I feel very comfortable with the IA portfolios invested position, as well as the hefty chunk in cash. Here's why.
Some of your better technical market guru's (those with the best accuracy- Peter Lee, Bruce Bittles) are in agreement that we are in a cyclical bull market that is quickly reaching its maturity. Once the cyclical bull ends, then the market will revert back to the cyclical bear.
Peter Lee has been calling for 1350 on the S&P, with a potential blow-off rally that could carry the S&P as high as 1400. With the S&P currently at 1308, and money market yields at 4.2%, 4.2% higher on the S&P would put the index at 1362. This being said, why risk your cash in the stock market when you could get a safe 4.2% in a money market?
As far as the DJIA is concerned, Lee has a target of 11,500, with a blow-off potential of 12,000. The DJIA currently stands at 11,315, 4.2% higher would take the averages up to 11,790, so once again I ask, why risk it?

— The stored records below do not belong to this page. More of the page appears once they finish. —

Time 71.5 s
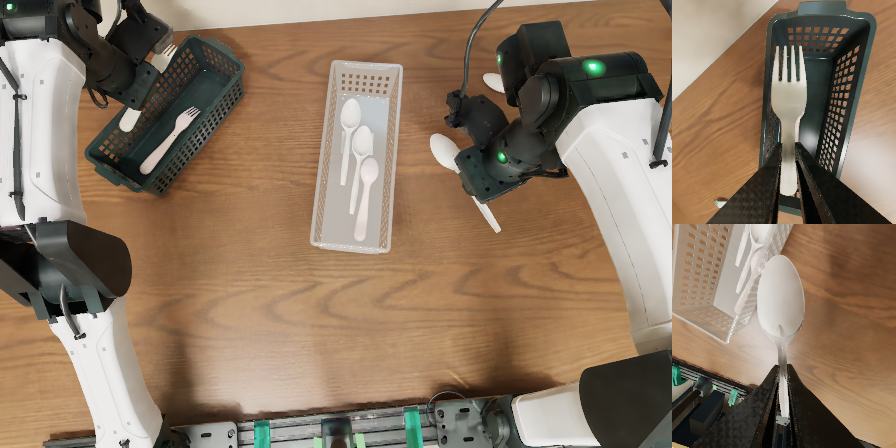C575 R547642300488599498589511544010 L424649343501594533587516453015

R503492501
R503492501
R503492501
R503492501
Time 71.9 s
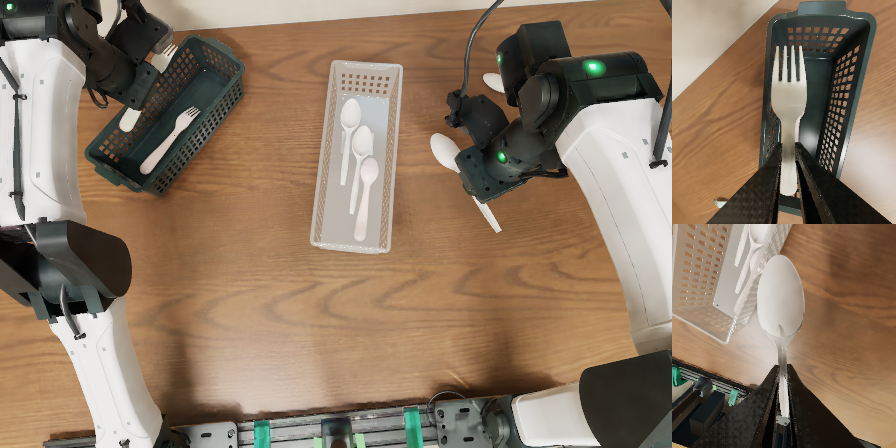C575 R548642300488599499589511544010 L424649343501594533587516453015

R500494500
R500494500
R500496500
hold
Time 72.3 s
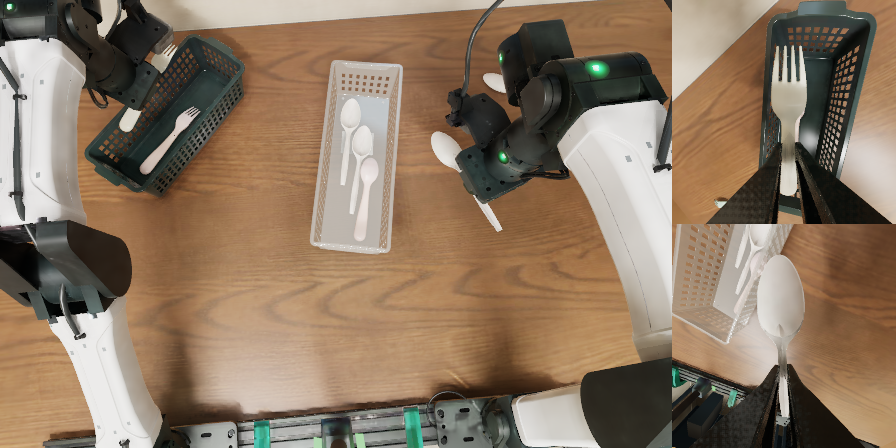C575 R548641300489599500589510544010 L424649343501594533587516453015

For my money, I'll take the 4.2% and sleep well at night.
If you want a little more yield, check out some of the CD rates at Fidelity.
If youć± e looking to park some readily available cash, not all money markets are alike. For example, bank money markets are paying 2% or less, and full commission brokers are paying less than some discounters.
TIAA-CREF 4.35%
Vanguard 4.33%
Fidelity 4.2%
Schwab 4.05%
A.G. Edwards 4.04%
When you compare the difference between TIAA-CREF's 4.35% to A.G. Edwards 4.04%, an investor can keep .31% more on $100,000 at CREF, or $310/ year. Of course, many full commission brokers shave off yield and keep the difference for themselves.
If you don't think this is a big deal, multiply the amount by the number of years you have been receiving the lower yield by the difference, and see what you come up with.
On a million dollars, the difference is substantial.